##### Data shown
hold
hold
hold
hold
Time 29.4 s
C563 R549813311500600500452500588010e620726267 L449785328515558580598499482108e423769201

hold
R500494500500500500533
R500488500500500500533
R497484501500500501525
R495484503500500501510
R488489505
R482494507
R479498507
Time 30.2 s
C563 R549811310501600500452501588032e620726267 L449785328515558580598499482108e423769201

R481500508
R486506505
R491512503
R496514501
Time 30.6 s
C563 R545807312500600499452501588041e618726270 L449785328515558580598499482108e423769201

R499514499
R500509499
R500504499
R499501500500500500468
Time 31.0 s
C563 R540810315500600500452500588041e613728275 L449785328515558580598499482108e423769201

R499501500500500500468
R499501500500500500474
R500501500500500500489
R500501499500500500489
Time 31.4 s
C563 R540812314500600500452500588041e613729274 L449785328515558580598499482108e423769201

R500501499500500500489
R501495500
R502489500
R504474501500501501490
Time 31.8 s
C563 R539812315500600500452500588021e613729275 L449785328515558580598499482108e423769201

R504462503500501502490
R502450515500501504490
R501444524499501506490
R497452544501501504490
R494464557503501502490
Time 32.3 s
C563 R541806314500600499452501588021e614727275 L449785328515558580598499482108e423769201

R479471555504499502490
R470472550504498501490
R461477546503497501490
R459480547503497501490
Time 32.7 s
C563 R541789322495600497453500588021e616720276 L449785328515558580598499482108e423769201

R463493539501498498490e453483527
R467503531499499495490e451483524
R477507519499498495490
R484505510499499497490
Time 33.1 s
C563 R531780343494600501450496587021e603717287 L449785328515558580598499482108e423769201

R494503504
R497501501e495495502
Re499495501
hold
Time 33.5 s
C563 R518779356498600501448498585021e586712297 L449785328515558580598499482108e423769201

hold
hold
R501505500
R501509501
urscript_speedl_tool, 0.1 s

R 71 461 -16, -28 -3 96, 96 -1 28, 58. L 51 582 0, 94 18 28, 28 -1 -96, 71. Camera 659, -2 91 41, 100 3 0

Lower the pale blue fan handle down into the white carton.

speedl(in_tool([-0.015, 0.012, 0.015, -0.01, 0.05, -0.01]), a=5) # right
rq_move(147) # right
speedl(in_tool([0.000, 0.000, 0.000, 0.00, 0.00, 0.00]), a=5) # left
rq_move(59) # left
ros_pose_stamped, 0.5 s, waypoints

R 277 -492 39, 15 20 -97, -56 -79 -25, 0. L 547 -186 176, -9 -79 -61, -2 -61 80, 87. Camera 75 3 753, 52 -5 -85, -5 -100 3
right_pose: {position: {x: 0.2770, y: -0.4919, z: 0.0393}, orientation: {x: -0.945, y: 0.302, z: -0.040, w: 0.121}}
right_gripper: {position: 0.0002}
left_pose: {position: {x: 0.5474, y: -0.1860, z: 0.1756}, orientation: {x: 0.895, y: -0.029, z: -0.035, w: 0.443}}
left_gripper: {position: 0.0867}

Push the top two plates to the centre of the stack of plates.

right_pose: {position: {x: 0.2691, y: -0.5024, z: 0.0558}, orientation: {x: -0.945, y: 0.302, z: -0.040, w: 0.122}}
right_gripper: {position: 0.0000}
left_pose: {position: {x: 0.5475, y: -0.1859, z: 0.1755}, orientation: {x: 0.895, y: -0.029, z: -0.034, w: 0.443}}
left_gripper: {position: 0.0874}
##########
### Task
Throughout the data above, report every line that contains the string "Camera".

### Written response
R 71 461 -16, -28 -3 96, 96 -1 28, 58. L 51 582 0, 94 18 28, 28 -1 -96, 71. Camera 659, -2 91 41, 100 3 0
R 277 -492 39, 15 20 -97, -56 -79 -25, 0. L 547 -186 176, -9 -79 -61, -2 -61 80, 87. Camera 75 3 753, 52 -5 -85, -5 -100 3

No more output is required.